New project — fewer real-world battle-testing hours
TypeScript is slower than Rust on very large files (sub-second for typical use)
Small community — fewer contributors finding and fixing edge cases
3 rules behind a paywall ($19/month for production context analysis)
No dynamic lock tracing (purely static analysis, like Squawk)

When to Use Squawk

You want a proven, battle-tested tool. Squawk has years of production usage and a larger community. If stability and track record matter most, use Squawk.
You want 100% free with zero paid components. Squawk is fully free with no paid tier.
You need Rust-native speed. If you lint thousands of migration files in CI, Squawk's Rust parser is faster.
You want minimal dependencies. Squawk is a single binary. MigrationPilot requires Node.js.

When to Use MigrationPilot

You want the most comprehensive rule set. 80 rules cover patterns that Squawk's 32 rules do not check.
You want lock type information. Knowing which lock a statement acquires helps you assess real-world impact.
You want auto-fix. 12 rules can be automatically fixed with --fix.
You want SARIF output for GitHub Code Scanning. Violations appear directly in PR diffs.
You need production context analysis. Table size and query impact awareness (paid tier) is unique to MigrationPilot.
You want config presets. Five built-in presets (recommended, strict, ci, startup, enterprise) for different deployment contexts.

Can You Use Both?

Yes. Both tools analyze plain SQL files and can run independently in CI. Running both gives you the union of their rule sets and two independent opinions on each migration.

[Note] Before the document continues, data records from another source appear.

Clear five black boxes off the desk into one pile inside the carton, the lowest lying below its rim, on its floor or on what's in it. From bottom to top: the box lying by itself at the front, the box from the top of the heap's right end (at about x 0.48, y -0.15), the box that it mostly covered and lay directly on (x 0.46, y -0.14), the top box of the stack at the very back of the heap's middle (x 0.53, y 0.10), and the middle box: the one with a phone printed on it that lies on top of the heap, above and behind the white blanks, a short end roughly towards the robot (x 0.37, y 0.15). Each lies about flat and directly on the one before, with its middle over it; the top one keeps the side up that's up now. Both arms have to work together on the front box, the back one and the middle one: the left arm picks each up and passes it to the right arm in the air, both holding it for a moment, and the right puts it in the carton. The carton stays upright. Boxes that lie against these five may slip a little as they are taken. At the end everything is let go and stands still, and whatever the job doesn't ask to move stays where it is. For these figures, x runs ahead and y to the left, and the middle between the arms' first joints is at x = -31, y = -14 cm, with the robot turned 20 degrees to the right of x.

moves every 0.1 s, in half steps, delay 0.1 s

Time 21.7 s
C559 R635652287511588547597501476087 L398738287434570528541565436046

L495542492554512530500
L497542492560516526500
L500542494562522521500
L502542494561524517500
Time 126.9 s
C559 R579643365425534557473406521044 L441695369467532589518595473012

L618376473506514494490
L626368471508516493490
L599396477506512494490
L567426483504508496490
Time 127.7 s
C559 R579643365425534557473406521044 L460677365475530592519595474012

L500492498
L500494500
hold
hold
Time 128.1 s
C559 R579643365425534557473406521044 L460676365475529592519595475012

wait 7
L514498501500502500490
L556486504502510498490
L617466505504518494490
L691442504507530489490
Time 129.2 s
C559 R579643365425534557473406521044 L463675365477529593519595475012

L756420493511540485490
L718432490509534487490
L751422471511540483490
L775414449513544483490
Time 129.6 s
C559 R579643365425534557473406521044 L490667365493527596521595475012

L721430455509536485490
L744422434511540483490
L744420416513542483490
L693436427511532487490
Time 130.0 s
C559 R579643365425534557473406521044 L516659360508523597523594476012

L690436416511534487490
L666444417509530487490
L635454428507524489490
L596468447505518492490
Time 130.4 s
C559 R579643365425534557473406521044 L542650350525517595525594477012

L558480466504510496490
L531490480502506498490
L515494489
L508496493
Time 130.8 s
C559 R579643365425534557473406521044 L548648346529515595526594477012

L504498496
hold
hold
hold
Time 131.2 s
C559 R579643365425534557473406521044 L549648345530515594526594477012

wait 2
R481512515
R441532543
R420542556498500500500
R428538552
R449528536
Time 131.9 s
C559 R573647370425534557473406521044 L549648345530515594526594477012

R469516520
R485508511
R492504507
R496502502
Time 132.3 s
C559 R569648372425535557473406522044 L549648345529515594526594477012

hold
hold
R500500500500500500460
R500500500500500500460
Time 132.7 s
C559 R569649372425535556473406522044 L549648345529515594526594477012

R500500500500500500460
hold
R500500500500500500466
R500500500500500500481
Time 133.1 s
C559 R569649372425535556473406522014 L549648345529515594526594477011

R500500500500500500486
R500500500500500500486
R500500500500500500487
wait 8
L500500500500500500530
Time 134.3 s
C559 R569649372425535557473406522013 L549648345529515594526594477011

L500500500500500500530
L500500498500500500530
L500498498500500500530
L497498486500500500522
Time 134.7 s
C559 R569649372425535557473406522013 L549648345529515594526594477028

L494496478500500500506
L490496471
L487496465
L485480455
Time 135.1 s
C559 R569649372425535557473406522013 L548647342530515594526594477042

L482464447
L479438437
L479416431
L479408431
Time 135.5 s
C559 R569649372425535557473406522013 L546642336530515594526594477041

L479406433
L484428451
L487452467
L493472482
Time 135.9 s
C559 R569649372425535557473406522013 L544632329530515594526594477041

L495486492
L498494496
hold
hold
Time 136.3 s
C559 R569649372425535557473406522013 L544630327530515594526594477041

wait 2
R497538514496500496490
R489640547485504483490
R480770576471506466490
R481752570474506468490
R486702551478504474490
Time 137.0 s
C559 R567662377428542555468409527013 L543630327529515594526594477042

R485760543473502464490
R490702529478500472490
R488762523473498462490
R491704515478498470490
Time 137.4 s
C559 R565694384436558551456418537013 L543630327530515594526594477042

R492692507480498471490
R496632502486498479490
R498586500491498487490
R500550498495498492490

The overhead is minimal — both complete in under a second for typical migrations.

# Run both in CI


name: Squawk lint

uses: sbdchd/squawk-action@v1

with:

pattern: "migrations/*.sql"
name: MigrationPilot lint

uses: mickelsamuel/migrationpilot@v1

with:

paths: "migrations/*.sql"

fail-on: critical

Summary

Squawk is the established choice: proven, fast, 100% free, and sufficient for catching the most common PostgreSQL migration hazards.
MigrationPilot offers more coverage: 80 vs 32 rules, lock type classification, auto-fix, risk scoring, and SARIF output. But it's newer and less battle-tested.
Both tools catch the critical issues (missing CONCURRENTLY, volatile defaults, column type changes, SET NOT NULL).
The core rules overlap significantly. The difference is in the long tail of less common but still dangerous patterns.
If stability and simplicity matter most, use Squawk. If coverage and features matter most, try MigrationPilot. If you want maximum safety, use both.